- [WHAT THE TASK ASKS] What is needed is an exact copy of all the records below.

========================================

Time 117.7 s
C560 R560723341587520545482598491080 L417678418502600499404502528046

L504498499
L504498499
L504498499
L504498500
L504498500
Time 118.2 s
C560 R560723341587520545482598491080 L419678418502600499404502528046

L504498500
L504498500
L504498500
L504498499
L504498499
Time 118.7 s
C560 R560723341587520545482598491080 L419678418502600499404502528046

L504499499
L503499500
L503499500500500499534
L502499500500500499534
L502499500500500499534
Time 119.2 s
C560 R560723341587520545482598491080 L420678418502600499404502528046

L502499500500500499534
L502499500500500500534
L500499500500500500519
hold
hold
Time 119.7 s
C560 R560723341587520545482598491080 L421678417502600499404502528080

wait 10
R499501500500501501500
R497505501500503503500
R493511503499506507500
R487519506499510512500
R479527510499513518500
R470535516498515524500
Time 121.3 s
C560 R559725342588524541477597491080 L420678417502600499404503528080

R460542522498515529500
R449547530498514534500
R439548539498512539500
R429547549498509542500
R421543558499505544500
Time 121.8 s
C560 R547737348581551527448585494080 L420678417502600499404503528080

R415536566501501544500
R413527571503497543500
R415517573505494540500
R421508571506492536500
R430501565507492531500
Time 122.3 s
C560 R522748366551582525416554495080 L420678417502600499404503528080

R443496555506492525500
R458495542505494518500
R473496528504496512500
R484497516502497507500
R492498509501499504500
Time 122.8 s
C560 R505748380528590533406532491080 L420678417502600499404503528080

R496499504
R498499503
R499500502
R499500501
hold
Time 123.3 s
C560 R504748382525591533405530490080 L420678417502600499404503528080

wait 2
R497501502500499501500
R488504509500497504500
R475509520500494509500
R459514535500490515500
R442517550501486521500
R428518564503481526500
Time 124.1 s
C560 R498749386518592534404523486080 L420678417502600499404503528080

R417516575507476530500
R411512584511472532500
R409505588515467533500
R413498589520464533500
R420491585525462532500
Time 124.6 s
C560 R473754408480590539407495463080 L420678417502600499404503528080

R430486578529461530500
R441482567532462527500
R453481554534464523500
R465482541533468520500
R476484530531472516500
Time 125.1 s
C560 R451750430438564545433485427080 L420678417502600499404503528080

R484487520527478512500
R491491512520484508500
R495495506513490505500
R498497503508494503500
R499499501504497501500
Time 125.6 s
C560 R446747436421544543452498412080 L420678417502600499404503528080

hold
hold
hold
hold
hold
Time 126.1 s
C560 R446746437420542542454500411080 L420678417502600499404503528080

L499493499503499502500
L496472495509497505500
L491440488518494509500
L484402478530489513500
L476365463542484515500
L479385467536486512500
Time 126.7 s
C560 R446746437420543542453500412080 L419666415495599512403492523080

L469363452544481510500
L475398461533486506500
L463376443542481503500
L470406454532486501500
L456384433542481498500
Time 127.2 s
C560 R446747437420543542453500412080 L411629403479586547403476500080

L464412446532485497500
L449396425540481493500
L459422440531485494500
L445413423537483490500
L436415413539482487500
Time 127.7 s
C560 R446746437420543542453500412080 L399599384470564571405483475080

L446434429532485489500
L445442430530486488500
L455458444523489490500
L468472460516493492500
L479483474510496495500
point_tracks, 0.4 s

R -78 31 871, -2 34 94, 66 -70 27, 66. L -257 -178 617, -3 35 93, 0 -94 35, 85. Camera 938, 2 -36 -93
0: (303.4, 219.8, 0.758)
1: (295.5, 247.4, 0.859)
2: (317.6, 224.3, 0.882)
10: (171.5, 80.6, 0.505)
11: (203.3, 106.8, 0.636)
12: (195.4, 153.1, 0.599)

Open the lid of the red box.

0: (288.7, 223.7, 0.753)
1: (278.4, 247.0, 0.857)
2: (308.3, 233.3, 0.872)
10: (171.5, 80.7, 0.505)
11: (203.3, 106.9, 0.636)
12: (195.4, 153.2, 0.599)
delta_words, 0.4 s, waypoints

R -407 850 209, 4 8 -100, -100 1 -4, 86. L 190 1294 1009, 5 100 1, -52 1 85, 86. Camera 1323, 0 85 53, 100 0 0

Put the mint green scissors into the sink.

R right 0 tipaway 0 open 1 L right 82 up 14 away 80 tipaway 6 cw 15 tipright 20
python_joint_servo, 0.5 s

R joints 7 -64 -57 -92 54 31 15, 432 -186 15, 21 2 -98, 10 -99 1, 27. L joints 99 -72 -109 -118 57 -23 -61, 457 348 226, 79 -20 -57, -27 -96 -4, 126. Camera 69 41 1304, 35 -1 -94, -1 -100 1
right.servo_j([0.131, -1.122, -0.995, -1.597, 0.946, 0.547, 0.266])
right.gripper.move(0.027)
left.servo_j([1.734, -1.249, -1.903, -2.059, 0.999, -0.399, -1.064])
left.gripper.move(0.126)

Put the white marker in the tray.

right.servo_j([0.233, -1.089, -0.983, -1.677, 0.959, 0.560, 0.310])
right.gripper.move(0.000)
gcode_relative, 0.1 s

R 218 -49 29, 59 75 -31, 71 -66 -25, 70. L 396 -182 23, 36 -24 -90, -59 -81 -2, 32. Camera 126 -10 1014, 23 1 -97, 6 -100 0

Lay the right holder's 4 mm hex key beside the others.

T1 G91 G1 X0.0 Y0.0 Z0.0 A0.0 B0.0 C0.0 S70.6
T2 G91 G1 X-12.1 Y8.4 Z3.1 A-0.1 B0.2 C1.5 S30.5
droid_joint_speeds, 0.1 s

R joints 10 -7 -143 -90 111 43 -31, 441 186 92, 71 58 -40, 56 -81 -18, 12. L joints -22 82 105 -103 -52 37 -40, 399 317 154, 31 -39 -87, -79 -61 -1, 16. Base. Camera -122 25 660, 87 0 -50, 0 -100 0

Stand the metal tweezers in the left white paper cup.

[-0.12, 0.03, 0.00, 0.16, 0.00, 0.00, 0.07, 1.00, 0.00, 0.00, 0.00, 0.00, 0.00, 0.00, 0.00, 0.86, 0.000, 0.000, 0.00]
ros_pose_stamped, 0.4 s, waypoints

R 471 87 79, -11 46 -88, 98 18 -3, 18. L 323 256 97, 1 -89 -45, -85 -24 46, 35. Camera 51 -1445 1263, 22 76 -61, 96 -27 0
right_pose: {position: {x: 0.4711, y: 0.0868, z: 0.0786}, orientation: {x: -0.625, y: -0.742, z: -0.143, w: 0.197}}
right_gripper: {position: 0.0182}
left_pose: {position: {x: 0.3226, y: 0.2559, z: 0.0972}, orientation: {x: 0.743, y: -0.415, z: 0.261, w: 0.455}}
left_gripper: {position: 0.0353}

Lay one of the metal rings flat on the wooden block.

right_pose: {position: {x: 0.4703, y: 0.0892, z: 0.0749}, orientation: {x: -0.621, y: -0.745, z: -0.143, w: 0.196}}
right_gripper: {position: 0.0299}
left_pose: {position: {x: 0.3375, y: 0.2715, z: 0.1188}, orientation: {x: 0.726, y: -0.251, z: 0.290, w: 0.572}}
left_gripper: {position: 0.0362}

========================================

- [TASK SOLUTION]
Time 117.7 s
C560 R560723341587520545482598491080 L417678418502600499404502528046

L504498499
L504498499
L504498499
L504498500
L504498500
Time 118.2 s
C560 R560723341587520545482598491080 L419678418502600499404502528046

L504498500
L504498500
L504498500
L504498499
L504498499
Time 118.7 s
C560 R560723341587520545482598491080 L419678418502600499404502528046

L504499499
L503499500
L503499500500500499534
L502499500500500499534
L502499500500500499534
Time 119.2 s
C560 R560723341587520545482598491080 L420678418502600499404502528046

L502499500500500499534
L502499500500500500534
L500499500500500500519
hold
hold
Time 119.7 s
C560 R560723341587520545482598491080 L421678417502600499404502528080

wait 10
R499501500500501501500
R497505501500503503500
R493511503499506507500
R487519506499510512500
R479527510499513518500
R470535516498515524500
Time 121.3 s
C560 R559725342588524541477597491080 L420678417502600499404503528080

R460542522498515529500
R449547530498514534500
R439548539498512539500
R429547549498509542500
R421543558499505544500
Time 121.8 s
C560 R547737348581551527448585494080 L420678417502600499404503528080

R415536566501501544500
R413527571503497543500
R415517573505494540500
R421508571506492536500
R430501565507492531500
Time 122.3 s
C560 R522748366551582525416554495080 L420678417502600499404503528080

R443496555506492525500
R458495542505494518500
R473496528504496512500
R484497516502497507500
R492498509501499504500
Time 122.8 s
C560 R505748380528590533406532491080 L420678417502600499404503528080

R496499504
R498499503
R499500502
R499500501
hold
Time 123.3 s
C560 R504748382525591533405530490080 L420678417502600499404503528080

wait 2
R497501502500499501500
R488504509500497504500
R475509520500494509500
R459514535500490515500
R442517550501486521500
R428518564503481526500
Time 124.1 s
C560 R498749386518592534404523486080 L420678417502600499404503528080

R417516575507476530500
R411512584511472532500
R409505588515467533500
R413498589520464533500
R420491585525462532500
Time 124.6 s
C560 R473754408480590539407495463080 L420678417502600499404503528080

R430486578529461530500
R441482567532462527500
R453481554534464523500
R465482541533468520500
R476484530531472516500
Time 125.1 s
C560 R451750430438564545433485427080 L420678417502600499404503528080

R484487520527478512500
R491491512520484508500
R495495506513490505500
R498497503508494503500
R499499501504497501500
Time 125.6 s
C560 R446747436421544543452498412080 L420678417502600499404503528080

hold
hold
hold
hold
hold
Time 126.1 s
C560 R446746437420542542454500411080 L420678417502600499404503528080

L499493499503499502500
L496472495509497505500
L491440488518494509500
L484402478530489513500
L476365463542484515500
L479385467536486512500
Time 126.7 s
C560 R446746437420543542453500412080 L419666415495599512403492523080

L469363452544481510500
L475398461533486506500
L463376443542481503500
L470406454532486501500
L456384433542481498500
Time 127.2 s
C560 R446747437420543542453500412080 L411629403479586547403476500080

L464412446532485497500
L449396425540481493500
L459422440531485494500
L445413423537483490500
L436415413539482487500
Time 127.7 s
C560 R446746437420543542453500412080 L399599384470564571405483475080

L446434429532485489500
L445442430530486488500
L455458444523489490500
L468472460516493492500
L479483474510496495500
point_tracks, 0.4 s

R -78 31 871, -2 34 94, 66 -70 27, 66. L -257 -178 617, -3 35 93, 0 -94 35, 85. Camera 938, 2 -36 -93
0: (303.4, 219.8, 0.758)
1: (295.5, 247.4, 0.859)
2: (317.6, 224.3, 0.882)
10: (171.5, 80.6, 0.505)
11: (203.3, 106.8, 0.636)
12: (195.4, 153.1, 0.599)

Open the lid of the red box.

0: (288.7, 223.7, 0.753)
1: (278.4, 247.0, 0.857)
2: (308.3, 233.3, 0.872)
10: (171.5, 80.7, 0.505)
11: (203.3, 106.9, 0.636)
12: (195.4, 153.2, 0.599)
delta_words, 0.4 s, waypoints

R -407 850 209, 4 8 -100, -100 1 -4, 86. L 190 1294 1009, 5 100 1, -52 1 85, 86. Camera 1323, 0 85 53, 100 0 0

Put the mint green scissors into the sink.

R right 0 tipaway 0 open 1 L right 82 up 14 away 80 tipaway 6 cw 15 tipright 20
python_joint_servo, 0.5 s

R joints 7 -64 -57 -92 54 31 15, 432 -186 15, 21 2 -98, 10 -99 1, 27. L joints 99 -72 -109 -118 57 -23 -61, 457 348 226, 79 -20 -57, -27 -96 -4, 126. Camera 69 41 1304, 35 -1 -94, -1 -100 1
right.servo_j([0.131, -1.122, -0.995, -1.597, 0.946, 0.547, 0.266])
right.gripper.move(0.027)
left.servo_j([1.734, -1.249, -1.903, -2.059, 0.999, -0.399, -1.064])
left.gripper.move(0.126)

Put the white marker in the tray.

right.servo_j([0.233, -1.089, -0.983, -1.677, 0.959, 0.560, 0.310])
right.gripper.move(0.000)
gcode_relative, 0.1 s

R 218 -49 29, 59 75 -31, 71 -66 -25, 70. L 396 -182 23, 36 -24 -90, -59 -81 -2, 32. Camera 126 -10 1014, 23 1 -97, 6 -100 0

Lay the right holder's 4 mm hex key beside the others.

T1 G91 G1 X0.0 Y0.0 Z0.0 A0.0 B0.0 C0.0 S70.6
T2 G91 G1 X-12.1 Y8.4 Z3.1 A-0.1 B0.2 C1.5 S30.5
droid_joint_speeds, 0.1 s

R joints 10 -7 -143 -90 111 43 -31, 441 186 92, 71 58 -40, 56 -81 -18, 12. L joints -22 82 105 -103 -52 37 -40, 399 317 154, 31 -39 -87, -79 -61 -1, 16. Base. Camera -122 25 660, 87 0 -50, 0 -100 0

Stand the metal tweezers in the left white paper cup.

[-0.12, 0.03, 0.00, 0.16, 0.00, 0.00, 0.07, 1.00, 0.00, 0.00, 0.00, 0.00, 0.00, 0.00, 0.00, 0.86, 0.000, 0.000, 0.00]
ros_pose_stamped, 0.4 s, waypoints

R 471 87 79, -11 46 -88, 98 18 -3, 18. L 323 256 97, 1 -89 -45, -85 -24 46, 35. Camera 51 -1445 1263, 22 76 -61, 96 -27 0
right_pose: {position: {x: 0.4711, y: 0.0868, z: 0.0786}, orientation: {x: -0.625, y: -0.742, z: -0.143, w: 0.197}}
right_gripper: {position: 0.0182}
left_pose: {position: {x: 0.3226, y: 0.2559, z: 0.0972}, orientation: {x: 0.743, y: -0.415, z: 0.261, w: 0.455}}
left_gripper: {position: 0.0353}

Lay one of the metal rings flat on the wooden block.

right_pose: {position: {x: 0.4703, y: 0.0892, z: 0.0749}, orientation: {x: -0.621, y: -0.745, z: -0.143, w: 0.196}}
right_gripper: {position: 0.0299}
left_pose: {position: {x: 0.3375, y: 0.2715, z: 0.1188}, orientation: {x: 0.726, y: -0.251, z: 0.290, w: 0.572}}
left_gripper: {position: 0.0362}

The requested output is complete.